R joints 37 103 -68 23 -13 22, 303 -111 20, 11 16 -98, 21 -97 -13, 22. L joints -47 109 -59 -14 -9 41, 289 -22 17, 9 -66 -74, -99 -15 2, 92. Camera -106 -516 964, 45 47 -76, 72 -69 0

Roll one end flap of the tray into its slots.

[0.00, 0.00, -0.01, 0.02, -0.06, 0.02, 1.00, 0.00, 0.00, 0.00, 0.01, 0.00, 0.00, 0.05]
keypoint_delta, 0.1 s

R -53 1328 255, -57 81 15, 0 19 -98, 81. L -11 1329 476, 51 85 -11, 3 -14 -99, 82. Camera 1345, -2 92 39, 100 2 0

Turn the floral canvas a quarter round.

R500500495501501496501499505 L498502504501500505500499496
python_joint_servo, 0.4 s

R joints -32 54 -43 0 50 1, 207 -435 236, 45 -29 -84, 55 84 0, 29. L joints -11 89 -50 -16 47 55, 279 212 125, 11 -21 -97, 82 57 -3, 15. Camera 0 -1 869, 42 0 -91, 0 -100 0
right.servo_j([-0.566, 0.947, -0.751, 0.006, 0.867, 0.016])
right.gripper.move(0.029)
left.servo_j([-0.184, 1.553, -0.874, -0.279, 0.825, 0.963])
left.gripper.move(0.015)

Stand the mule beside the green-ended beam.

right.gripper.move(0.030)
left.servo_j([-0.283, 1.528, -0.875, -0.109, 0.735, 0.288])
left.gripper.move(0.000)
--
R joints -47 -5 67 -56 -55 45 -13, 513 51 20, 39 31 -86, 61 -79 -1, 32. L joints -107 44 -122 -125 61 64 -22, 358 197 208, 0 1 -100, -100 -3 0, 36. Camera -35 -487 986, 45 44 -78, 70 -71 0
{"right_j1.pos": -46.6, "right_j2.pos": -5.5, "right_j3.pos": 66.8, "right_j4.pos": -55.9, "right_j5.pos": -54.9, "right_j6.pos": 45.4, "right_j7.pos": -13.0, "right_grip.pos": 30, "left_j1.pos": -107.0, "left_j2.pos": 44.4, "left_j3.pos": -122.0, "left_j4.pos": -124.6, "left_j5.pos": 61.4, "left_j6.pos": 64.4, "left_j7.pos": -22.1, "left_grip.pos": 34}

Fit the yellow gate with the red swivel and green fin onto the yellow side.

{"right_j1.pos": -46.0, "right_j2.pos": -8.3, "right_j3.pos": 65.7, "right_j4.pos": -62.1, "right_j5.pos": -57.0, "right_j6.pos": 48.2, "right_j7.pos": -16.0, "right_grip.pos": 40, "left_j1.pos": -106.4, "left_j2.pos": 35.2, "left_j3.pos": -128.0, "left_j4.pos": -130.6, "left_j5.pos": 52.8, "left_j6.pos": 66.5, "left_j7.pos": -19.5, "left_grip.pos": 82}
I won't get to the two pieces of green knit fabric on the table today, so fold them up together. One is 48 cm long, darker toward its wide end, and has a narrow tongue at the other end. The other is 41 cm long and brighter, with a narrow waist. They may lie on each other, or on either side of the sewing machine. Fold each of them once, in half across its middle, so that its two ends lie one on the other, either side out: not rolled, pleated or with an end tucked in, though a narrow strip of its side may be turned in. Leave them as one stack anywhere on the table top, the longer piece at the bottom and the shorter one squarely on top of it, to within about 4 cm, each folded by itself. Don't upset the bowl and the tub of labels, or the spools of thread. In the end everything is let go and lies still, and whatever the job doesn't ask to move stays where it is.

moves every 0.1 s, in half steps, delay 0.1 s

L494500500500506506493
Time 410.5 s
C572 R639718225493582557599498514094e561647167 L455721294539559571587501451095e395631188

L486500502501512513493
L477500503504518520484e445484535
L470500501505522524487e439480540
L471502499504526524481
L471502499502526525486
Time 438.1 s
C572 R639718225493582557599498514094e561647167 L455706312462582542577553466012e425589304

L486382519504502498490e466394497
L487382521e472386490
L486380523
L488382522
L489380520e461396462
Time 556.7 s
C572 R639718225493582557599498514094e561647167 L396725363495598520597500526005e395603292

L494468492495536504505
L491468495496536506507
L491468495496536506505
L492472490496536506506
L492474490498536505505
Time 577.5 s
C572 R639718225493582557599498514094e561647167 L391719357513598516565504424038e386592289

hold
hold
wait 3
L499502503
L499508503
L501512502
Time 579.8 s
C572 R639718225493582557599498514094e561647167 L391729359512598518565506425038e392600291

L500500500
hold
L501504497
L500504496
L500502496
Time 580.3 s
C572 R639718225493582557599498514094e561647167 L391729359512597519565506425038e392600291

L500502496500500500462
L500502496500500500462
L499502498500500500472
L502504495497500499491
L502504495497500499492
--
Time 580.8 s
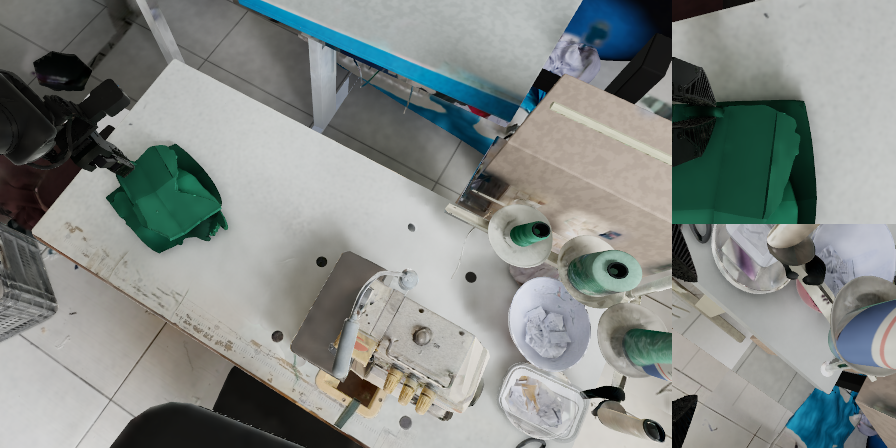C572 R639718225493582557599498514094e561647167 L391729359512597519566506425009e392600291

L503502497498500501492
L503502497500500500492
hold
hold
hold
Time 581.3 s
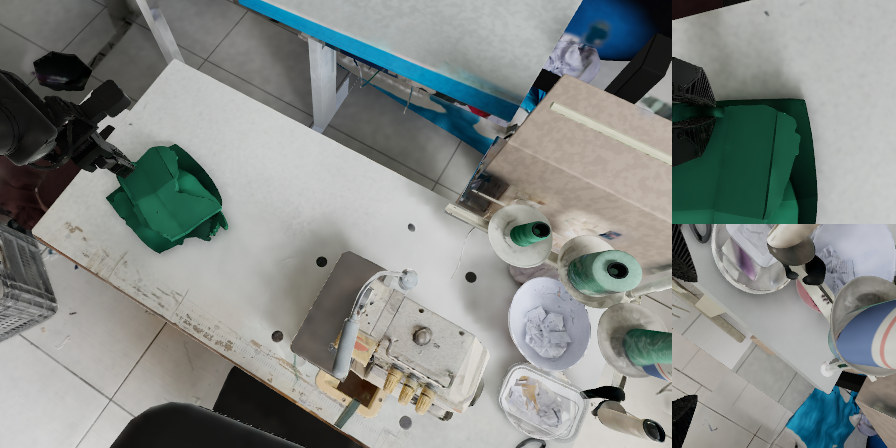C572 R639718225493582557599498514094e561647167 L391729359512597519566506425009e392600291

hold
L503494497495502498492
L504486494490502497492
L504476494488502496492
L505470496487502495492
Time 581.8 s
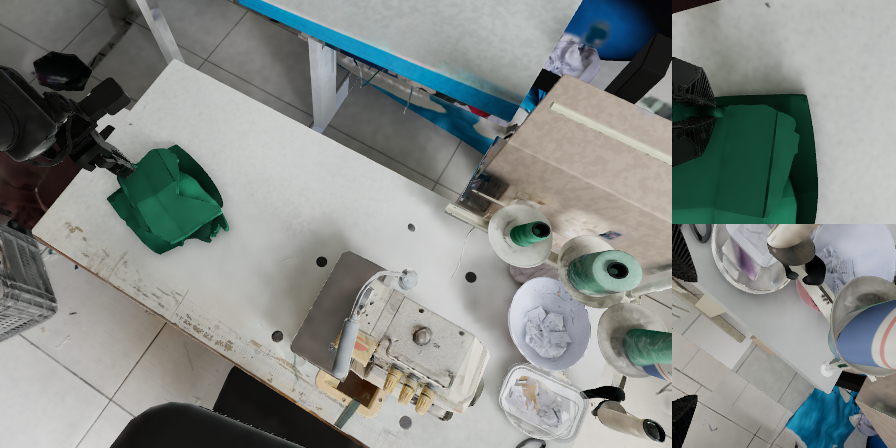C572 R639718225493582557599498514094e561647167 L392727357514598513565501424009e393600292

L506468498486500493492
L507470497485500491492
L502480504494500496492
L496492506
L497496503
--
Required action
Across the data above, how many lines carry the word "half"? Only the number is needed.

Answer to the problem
2